The room erupted into clapping and cheers—support that continued after Talkington recalled the account on Facebook. Thanks directed to Tarter multiplied online as well.

But so did the thousand discriminatory papercuts from speakers and organizers. Today, the public record of sexism, at Starmus and the World Science Festival and beyond, reaches past the physical conferences and their chronology—to the postdoc watching the livestream on lunch break, to the student who searches YouTube five years from now to learn about astronauts. Instead of inspiration, they can find a demonstration of just how steep the uphill battle is.

What Now?

The problems on display at science conferences aren't new. To some extent, they reflect the fundamental gender imbalance in science: The tenured scientific elite has higher male-to-female ratios than the ranks of postdocs and assistant professors. But speaker imbalance still often outstrips that within a field. Self-promotion may amplify the divide: Men on average are more likely to see and sell themselves as important figures (a tendency that shows up on paper, with men citing their own work 56 percent more than women).

So how do you get those numbers to change? If you talk to conference organizers, especially ones with a surfeit of men, they’ll often exclaim (as both Starmus and Microbiome Congress organizers did) that they invited more women. Those women just declined the opportunity! Here's why: They're busy. Conference organizers often have, in their heads, a list of Rock Star Female Scientists to scan through when they need some women. But those rock stars are already attending 55,000 conferences. “You have to invite more women than men because they're being stretched thin,” Bik says.

The good news is that pseudocelebrity scientists aren't the only ones who do robust research and speak comprehensibly. Finding other contributors isn't hard—it just requires looking to different sources.

Bik, for example, maintains a list of women in microbiology who would be happy to give a great keynote speech at your conference. The American Astronomical Society has a similar database. Organizers can also check out this Diversity Distribution Calculator to see how their meetings measure up.

The field of microbiology also offers some hope. In 2011, women made up just 27 percent of the speakers at the American Society of Microbiology general meeting. By 2015, the society had bumped that up to nearly 50 percent. How? Researchers from Johns Hopkins University showed organizers numbers from their own meetings: When the committee in charge of speaker selection included at least one woman, sessions had 72 percent more female speakers and were 70 percent less likely to be only male. In response to this and other past-meeting data—and then a call to be better about avoiding all-male panels—conference conveners brought more women into the decision-making, and soon the number of women speaking nearly matched the number of men speaking.

Some conferences set out with the goal of gender parity, and then choose their speaker list accordingly. It requires planning, sure, but Twitter is here to keep scientists from stalling out in their search.
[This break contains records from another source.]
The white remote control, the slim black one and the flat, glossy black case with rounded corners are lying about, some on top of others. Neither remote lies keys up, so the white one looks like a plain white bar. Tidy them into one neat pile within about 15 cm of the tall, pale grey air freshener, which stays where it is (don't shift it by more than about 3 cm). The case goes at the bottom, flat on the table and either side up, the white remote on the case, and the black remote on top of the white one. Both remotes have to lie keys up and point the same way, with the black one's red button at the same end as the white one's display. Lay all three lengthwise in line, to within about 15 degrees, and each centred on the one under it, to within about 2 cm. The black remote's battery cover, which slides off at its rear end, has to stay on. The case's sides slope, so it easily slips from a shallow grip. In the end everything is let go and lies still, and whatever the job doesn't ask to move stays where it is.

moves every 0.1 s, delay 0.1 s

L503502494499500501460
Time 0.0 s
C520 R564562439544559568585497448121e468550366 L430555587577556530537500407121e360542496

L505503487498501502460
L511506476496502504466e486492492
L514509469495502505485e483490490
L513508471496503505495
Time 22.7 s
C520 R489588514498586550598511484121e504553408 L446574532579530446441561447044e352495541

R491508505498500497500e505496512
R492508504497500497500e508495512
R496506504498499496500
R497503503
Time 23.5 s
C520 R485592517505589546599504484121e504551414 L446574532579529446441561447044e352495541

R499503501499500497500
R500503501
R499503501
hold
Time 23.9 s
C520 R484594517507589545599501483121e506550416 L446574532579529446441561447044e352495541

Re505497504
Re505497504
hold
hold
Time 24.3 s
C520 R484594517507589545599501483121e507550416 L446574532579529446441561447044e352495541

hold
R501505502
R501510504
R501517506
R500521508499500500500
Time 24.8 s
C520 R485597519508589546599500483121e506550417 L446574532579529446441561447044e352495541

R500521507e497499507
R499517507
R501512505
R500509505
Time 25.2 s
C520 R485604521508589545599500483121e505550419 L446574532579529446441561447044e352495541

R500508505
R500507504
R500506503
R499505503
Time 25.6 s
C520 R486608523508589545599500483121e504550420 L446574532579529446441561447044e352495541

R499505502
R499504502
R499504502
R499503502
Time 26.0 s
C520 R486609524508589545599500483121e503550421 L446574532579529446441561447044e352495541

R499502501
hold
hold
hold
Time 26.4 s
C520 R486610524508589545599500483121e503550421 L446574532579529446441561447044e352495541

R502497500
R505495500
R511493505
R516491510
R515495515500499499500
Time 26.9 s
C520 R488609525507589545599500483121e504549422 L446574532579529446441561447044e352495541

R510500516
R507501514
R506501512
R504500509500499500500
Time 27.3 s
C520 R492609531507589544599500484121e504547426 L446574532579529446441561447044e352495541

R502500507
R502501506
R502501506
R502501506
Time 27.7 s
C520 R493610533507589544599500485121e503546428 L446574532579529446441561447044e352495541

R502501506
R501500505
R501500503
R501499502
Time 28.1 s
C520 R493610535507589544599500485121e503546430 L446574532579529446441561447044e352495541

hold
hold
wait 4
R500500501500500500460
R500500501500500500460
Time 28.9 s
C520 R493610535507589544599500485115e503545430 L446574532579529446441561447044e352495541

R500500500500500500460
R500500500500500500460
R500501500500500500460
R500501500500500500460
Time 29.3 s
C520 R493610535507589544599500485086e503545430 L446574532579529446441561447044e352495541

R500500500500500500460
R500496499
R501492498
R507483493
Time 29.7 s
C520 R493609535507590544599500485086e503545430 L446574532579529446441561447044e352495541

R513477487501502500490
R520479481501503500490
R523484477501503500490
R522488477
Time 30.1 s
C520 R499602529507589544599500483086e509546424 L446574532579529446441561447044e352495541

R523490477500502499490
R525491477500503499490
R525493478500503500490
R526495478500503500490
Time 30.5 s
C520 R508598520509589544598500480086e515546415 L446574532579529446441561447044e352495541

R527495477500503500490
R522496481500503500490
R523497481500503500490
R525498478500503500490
The key? Just ask, like neurobiologist Leslie Voshall did a few days ago as she began to schedule talks for 2019.

If an organizer doesn't have enough reach of their own, they can solicit suggestions using hashtags such as #WomenInSTEM or search for lists of science-internet influencers such as the WomenTweetScienceToo rolodex, which popped up after Science put only four female scientists on its top 50 tweeters list. It has 316 badass, smart women who can write 140 informative characters or, you know, wow a weary audience at the 8 am plenary session.

Coordinators can also ping #BlackInSTEM and #QueerInSTEM for speaker suggestions. Because diversity isn't just about women. “Anybody who is a minority will feel the same,” Bik says. “They will look at the podium and wish there was someone there who looked like them.”

Thanks to the internet, there's really no excuse for that wish to go unfulfilled.